What does it actually mean?

unique means there is one and only one??
constant factor: a constant 2 or 3 or... maybe??

I don't really catch the physical picture of it, I just hope for some mathematical examples that can illustrate this. Thank you

 

[CompuChip]

Well, suppose that $$\left| a \rangle$$ is an eigenvector to an operator  with eigenvalue $a$, that is:
$$\hat A \left| a \rangle = a \left| a \rangle$$.
Then of course, since scalars commute with any operator,
$$\hat A \left( \lambda \left| a \rangle \right) = \lambda \left( \hat A \left| a \rangle \right) = \lambda \left( a \left| a \rangle \right) = a \left( \lambda \left| a \rangle \right)$$.
So as you see, $$\lambda \left| a \rangle$$ is also an eigenvector for the same eigenvalue, for any (complex) number lambda. But other than that, the eigenvector is really unique, that is, if
$$\hat A \left| a' \rangle = a \left| a' \rangle$$
then |a'> cannot be anything different than a multiple of |a>.

This is what is meant by "unique up to a constant factor", which is enough since in QM, the pre-factor doesn't carry any physical meaning anyway (we normally just use it for convenience, e.g. to normalize eigenkets).

 

[malawi_glenn]

There is a complex (global-)phase: exp(i*phi), cos' we deal with complex numbers. And as convention we often we often taken phi = 0, so exp(i phi) = 1.
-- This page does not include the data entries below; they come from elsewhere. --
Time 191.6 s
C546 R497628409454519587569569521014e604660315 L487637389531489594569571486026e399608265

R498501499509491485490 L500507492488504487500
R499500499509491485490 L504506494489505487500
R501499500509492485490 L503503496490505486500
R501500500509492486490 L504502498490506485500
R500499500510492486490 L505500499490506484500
Is that what you looked for? You can see an example of this in Sakurai "modern QM" chapter 1 in discussion of Sx and Sy and their eigen-vectors.

 

[cks]

Thank you CompuChip,

I understand now. Really appreciate that.

 

[dextercioby]

quote: >>the pre-factor doesn't carry any physical meaning anyway (we normally just use it for convenience, e.g. to normalize eigenkets).<<

Actually this phase freedom of vectors is of crucial importance when it comes to describing symmetries in QM.